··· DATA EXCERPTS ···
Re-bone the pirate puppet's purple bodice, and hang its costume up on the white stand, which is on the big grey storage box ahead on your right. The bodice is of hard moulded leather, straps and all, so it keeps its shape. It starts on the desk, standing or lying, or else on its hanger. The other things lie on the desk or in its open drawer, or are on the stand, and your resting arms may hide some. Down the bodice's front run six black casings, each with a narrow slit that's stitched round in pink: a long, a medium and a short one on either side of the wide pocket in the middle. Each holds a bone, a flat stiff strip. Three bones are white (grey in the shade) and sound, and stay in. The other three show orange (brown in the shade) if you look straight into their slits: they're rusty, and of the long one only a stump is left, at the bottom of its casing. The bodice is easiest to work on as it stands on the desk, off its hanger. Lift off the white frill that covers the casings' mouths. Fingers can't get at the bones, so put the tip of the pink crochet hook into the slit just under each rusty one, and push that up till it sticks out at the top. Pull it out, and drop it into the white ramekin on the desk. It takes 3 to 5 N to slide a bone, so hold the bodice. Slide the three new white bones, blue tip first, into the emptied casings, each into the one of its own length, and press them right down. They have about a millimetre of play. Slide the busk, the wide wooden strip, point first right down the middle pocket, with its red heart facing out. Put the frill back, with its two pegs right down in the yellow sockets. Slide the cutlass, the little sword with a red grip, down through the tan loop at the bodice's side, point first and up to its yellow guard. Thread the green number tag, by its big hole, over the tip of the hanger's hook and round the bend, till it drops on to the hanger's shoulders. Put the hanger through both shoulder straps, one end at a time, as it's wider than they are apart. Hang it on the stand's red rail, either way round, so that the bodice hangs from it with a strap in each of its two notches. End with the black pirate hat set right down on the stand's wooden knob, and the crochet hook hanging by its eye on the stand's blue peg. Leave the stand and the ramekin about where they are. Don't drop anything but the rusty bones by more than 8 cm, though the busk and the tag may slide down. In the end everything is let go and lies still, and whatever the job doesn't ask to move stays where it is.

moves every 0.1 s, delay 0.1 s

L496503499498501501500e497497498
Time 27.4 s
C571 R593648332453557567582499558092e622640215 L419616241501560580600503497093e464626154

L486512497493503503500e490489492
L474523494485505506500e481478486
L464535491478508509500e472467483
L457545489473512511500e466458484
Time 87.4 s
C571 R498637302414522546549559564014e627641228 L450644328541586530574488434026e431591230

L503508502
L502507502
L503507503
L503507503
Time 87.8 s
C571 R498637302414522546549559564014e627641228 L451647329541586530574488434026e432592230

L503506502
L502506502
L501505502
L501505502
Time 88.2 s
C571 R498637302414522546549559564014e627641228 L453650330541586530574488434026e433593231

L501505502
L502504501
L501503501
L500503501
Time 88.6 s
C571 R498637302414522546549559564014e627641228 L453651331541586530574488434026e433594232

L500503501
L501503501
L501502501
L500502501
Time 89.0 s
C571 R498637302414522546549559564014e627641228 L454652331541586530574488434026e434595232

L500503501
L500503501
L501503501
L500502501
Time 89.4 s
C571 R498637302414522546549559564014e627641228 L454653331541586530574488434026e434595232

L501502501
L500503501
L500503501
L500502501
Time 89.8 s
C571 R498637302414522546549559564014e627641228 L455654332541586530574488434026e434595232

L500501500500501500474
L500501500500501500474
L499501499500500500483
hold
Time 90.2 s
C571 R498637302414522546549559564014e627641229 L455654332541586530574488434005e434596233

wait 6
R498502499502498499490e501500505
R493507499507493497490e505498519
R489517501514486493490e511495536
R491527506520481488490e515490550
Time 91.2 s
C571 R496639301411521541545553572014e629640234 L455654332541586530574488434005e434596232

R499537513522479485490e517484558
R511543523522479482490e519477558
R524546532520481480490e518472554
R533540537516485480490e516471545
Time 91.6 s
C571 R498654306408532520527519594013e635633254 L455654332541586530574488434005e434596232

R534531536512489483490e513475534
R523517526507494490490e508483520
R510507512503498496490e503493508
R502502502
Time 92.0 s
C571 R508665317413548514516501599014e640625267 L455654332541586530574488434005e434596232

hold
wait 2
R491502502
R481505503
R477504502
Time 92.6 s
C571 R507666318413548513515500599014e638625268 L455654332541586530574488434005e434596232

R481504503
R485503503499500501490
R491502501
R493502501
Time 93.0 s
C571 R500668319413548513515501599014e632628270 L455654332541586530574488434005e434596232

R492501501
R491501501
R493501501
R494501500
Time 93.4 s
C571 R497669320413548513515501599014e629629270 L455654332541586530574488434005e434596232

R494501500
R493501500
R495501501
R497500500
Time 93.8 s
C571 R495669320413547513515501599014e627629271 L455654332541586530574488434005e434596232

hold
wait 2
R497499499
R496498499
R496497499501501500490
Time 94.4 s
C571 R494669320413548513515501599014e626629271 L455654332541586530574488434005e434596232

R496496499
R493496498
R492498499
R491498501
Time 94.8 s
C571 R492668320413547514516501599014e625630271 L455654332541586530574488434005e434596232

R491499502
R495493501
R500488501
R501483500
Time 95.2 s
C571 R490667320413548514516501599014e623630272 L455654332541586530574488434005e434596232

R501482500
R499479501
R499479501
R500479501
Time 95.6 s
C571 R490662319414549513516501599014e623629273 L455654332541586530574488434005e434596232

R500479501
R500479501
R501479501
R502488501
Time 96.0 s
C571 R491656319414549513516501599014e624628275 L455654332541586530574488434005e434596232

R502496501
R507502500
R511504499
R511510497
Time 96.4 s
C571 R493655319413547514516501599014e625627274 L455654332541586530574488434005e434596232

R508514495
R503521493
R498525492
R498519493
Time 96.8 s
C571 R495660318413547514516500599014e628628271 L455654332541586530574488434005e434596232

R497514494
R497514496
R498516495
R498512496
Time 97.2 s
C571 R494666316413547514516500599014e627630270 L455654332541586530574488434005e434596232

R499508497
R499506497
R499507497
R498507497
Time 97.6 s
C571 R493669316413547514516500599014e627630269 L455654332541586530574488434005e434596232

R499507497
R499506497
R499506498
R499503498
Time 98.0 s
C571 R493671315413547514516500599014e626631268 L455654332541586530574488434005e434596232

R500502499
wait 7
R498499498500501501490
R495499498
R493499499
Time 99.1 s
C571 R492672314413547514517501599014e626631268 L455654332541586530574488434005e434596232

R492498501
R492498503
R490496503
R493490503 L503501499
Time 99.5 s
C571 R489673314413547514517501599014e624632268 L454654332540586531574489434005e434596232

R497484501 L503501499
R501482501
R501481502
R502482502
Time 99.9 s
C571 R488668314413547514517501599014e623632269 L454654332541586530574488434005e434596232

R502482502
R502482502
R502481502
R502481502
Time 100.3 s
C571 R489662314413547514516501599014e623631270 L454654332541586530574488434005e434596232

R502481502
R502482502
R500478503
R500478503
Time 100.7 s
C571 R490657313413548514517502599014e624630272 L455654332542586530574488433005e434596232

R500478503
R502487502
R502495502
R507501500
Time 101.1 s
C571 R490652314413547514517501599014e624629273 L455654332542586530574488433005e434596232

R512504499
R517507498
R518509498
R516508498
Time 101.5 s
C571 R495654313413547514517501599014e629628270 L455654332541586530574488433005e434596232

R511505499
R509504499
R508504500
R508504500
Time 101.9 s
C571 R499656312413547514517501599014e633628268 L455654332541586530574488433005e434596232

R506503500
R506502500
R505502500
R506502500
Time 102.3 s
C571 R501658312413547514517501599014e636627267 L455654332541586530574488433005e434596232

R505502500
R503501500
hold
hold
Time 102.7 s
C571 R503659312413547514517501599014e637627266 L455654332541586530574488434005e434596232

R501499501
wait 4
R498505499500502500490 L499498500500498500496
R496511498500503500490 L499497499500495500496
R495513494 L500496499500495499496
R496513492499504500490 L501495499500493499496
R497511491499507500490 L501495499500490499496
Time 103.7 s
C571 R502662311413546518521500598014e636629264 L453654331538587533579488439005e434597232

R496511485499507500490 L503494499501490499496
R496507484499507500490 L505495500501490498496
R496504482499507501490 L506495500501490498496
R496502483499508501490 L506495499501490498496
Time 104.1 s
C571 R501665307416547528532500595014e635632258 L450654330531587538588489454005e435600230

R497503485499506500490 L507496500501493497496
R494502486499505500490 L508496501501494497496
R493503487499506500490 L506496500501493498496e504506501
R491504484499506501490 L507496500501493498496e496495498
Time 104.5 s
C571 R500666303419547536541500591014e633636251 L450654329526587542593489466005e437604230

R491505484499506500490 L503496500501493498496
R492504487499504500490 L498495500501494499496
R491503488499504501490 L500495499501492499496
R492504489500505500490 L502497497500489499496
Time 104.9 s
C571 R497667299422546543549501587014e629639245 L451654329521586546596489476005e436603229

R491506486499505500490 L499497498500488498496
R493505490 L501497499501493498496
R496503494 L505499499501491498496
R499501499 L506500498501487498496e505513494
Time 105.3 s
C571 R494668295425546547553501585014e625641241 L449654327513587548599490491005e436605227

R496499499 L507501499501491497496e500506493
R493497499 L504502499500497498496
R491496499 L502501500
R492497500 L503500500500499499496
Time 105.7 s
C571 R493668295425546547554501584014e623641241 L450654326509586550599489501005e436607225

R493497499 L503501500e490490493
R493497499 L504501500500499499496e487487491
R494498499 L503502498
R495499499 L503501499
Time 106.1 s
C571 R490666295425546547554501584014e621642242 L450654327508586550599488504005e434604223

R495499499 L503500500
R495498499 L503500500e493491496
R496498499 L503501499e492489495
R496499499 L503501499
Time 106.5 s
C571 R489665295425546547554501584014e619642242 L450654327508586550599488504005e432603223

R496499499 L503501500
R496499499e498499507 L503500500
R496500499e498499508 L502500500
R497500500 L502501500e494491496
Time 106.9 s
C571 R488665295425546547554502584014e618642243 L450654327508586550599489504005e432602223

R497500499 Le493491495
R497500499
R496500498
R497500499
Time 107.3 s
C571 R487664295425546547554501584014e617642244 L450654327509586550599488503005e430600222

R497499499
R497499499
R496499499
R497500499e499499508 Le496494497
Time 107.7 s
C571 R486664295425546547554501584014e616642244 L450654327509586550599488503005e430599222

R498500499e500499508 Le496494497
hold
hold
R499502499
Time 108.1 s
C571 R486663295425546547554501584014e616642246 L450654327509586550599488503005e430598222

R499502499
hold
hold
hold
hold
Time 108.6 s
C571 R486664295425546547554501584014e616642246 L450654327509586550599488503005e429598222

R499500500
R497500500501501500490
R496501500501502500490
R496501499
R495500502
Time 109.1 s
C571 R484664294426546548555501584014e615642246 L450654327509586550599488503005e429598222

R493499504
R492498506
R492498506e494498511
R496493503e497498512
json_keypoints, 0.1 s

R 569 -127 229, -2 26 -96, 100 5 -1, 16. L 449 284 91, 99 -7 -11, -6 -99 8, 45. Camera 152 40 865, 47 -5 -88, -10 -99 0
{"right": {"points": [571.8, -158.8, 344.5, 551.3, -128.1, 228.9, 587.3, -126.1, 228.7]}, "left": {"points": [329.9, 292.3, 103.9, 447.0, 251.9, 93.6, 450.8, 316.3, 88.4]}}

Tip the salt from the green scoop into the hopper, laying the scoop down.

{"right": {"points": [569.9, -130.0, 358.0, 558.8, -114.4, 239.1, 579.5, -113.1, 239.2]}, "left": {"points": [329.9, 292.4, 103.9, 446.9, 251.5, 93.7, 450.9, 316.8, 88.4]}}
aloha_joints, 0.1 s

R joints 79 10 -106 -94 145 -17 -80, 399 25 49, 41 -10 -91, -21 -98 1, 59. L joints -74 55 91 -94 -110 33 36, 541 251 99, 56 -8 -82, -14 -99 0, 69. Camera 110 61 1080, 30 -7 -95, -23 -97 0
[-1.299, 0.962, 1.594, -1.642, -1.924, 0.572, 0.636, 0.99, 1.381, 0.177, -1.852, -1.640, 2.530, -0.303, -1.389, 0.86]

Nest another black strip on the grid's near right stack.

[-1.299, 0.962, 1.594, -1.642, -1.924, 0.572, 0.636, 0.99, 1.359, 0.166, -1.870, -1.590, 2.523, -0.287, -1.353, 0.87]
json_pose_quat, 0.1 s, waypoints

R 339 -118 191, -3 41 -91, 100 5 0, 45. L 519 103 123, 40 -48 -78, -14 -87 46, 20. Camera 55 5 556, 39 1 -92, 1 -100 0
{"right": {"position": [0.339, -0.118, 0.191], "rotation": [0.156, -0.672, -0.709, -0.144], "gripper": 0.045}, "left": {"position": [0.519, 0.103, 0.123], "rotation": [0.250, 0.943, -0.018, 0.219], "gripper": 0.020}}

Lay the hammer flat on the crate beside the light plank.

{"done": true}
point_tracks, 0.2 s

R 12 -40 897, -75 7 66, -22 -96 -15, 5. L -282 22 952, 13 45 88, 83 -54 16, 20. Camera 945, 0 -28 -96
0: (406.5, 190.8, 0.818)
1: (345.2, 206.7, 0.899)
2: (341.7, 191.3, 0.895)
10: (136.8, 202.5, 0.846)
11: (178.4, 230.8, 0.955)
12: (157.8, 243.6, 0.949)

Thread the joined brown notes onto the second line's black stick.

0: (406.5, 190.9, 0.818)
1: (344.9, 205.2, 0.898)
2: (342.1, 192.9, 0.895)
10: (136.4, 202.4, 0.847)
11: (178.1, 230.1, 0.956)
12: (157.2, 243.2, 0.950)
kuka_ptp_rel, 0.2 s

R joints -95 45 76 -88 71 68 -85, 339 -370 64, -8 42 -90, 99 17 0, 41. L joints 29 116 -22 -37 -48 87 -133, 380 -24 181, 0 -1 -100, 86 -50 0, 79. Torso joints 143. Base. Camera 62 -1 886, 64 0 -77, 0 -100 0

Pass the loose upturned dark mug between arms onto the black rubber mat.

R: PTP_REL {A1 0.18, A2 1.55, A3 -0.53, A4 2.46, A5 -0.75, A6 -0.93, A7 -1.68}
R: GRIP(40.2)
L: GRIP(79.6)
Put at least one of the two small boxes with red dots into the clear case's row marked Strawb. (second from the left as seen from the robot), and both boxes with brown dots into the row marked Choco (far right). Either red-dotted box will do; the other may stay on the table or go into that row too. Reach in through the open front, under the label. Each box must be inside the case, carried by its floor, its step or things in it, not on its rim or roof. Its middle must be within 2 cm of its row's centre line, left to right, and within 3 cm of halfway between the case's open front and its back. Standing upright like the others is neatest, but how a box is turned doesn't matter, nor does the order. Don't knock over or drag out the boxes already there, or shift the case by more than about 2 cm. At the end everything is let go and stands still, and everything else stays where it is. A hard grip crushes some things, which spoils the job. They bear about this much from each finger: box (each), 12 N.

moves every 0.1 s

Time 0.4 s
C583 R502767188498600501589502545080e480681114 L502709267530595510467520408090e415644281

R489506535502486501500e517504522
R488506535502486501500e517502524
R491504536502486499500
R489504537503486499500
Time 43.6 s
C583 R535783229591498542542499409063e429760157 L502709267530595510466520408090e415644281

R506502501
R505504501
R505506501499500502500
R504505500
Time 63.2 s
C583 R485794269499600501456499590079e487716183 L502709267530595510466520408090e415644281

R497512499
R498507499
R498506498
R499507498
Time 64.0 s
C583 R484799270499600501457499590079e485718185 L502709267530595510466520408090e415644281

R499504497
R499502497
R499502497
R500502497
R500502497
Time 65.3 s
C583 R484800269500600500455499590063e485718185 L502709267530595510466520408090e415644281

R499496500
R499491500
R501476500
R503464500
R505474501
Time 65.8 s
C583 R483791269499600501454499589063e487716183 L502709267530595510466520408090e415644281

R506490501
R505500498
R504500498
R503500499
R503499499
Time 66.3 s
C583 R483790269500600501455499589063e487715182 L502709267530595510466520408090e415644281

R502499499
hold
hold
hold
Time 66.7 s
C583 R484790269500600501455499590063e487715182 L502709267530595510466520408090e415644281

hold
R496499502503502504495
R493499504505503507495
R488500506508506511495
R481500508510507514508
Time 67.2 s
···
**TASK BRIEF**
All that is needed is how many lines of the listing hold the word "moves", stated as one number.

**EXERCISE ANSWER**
2